他壓下心底的酸澀,收斂了眼底的淩厲,笑得人畜無害:“既然祁副參謀長也在彙興,那就勞煩祁副參謀長暫且照顧微微了。”
他的話帶著明顯的反客為主意味,且一語雙關,玉微本就是祁舟辭的妻子,丈夫照顧自己的妻子本屬應當,一個外人談何勞煩。
他話裡的意思不外乎是他今天暫時把玉微交給祁舟辭,總有一天會親自要回來。他似乎把玉微當作了一件心愛的物品,暫時寄存在祁舟辭這裡。
在場的都是聰明人,自然都聽明白了蕭今話裡明顯的挑釁。
祁舟辭微眯起眼,深不見底的目光掃過蕭今,面上不見情緒,滴水不漏,似敘舊般地道:“蕭副參謀長這次來北城已有月餘,祁某和內人作為東道主,卻還未曾設宴款待過蕭少帥,實在失禮,擇日不如撞日,今天一同去百色,讓祁某和內人一盡賓主之誼?”
玉微窩在祁舟辭懷裡彎了彎眉眼,祁舟辭的一句話不啻於殺人於無形。
蕭今這次回北城是為了什麼,除了她假裝不知道之外,在場的三個男人都心知肚明,而祁舟辭不止戳了蕭今滯留北城拿不到軍火的痛點,還隱晦地提及了卓系軍系大勢已去,再不是中央權柄執掌者,只能退居海城,又提起上次蕭今在百色大飯店鎩羽而歸,最後還把她是他妻子的重點劃在了這句話裡。
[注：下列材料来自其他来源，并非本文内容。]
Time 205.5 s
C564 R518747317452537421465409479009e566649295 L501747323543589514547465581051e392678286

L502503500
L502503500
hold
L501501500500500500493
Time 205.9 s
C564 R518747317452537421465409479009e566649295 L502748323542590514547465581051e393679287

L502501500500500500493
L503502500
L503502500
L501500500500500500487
她半靠在祁舟辭懷裡笑得愉悅,不經意間卻是察覺到了一道極淡的視線,她側目,對上了一雙清涼的狹長鳳目,他眼裡的神色極淡,唇角噙著一抹似有若無的清淺笑意,如煙似墨的眉目間是冰雪初融的清冷。
是玉衍。
她笑得太得意忘形,竟然差點忘記了玉衍和祁舟辭在一起,她沖著那道極淡的視線勾唇一笑,臉龐上的小梨渦深陷。
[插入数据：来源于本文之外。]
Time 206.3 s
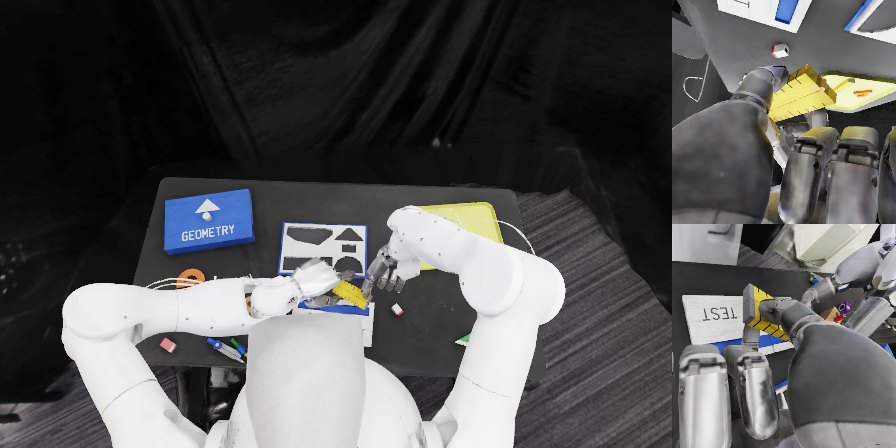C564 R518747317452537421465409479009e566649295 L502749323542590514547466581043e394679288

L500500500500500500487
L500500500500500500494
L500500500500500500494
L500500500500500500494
旋即,她摟緊了祁舟辭的脖頸,微微踮起腳尖,下顎擱在祁舟辭的肩頭,對著玉衍無聲的做口型:“哥哥,偷窺可不是君子所為。”
玉衍眼底的神色轉濃,似嵌上了一層深濃的墨色,沒有半分玉微口中“偷窺”的自覺,不疾不徐地收回了視線。
這個妹妹似乎嫁給祁舟辭之後變了些性子。
玉衍又沒說話,玉微失了興趣,便只一心關注著蕭今的回答,她就不信蕭今會不生氣。
蕭今雖然也出身於百年世家,且心機深沉,但極易動怒,比起祁舟辭和玉衍運籌帷幄的喜怒不形於色,他到底欠了三分氣度修養,連氣質舉止上似乎都稍有欠缺。
果不其然,蕭今臉上的神色沉了下去,聲音也冷了三分:“祁少帥客氣。”
他頓了頓,皮笑肉不笑地道:“下次祁少帥去海城,一定讓蕭某一盡東道主之誼,以報祁少帥的盛情款待。”
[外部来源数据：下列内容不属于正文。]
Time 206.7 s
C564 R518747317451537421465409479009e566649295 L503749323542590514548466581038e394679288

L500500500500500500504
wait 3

他來北城月餘,與祁舟辭只正式交談過一次,還算不上愉快,便是那次在百色,他口裡的盛情款待是何意思不言而喻。
玉微聽得有些不耐煩,蕭今的戰鬥力太弱,和祁舟辭根本不是一個段位,簡直不堪一擊,她小巧的手下滑,改為摟住祁舟辭的腰身,又突然想起手裡的包有些沉,她抬起頭,壓低聲音抱怨道:“夫君,包很沉。”
祁舟辭摟緊了玉微亂動的腰身,接過她遞過來的手包,安撫地順了順她柔軟的秀發,唇角笑意不減:“祁某若有機會去海城,一定讓蕭副參謀長盡東道主之誼,今天是在北城,百色就在彙興旁,蕭副參謀長請。”
蕭今本來就不想看見祁舟辭,祁舟辭剛才又主動提起了南城那批軍火,蕭今此刻更是著看祁舟辭都恨不得能直接用槍崩了他。
但他心知現在殺了祁舟辭不可能全身而退,只能強行壓下了湧上心口的盛怒:“蕭某今日有要事在身,改日再敘。”
蕭今看向玉微。
玉微卻是乖巧地依偎在祁舟辭懷裡,半分的眼角餘光都沒分給他,只一心一意地眯著眼享受著祁舟辭輕緩的安撫。
蕭今心中怒妒交織,但也明白如今這種境地是他一手造成的,他不該也不能怨她,她當初有多絕望,也許,他如今一一嘗過之後她便會重新回到他身邊。
他最後深深看了一眼相擁的兩人,和祁舟辭皮笑肉不笑地短暫寒暄之後離去。
步伐聲起落間,蕭今的身影消失在彙興大門盡頭。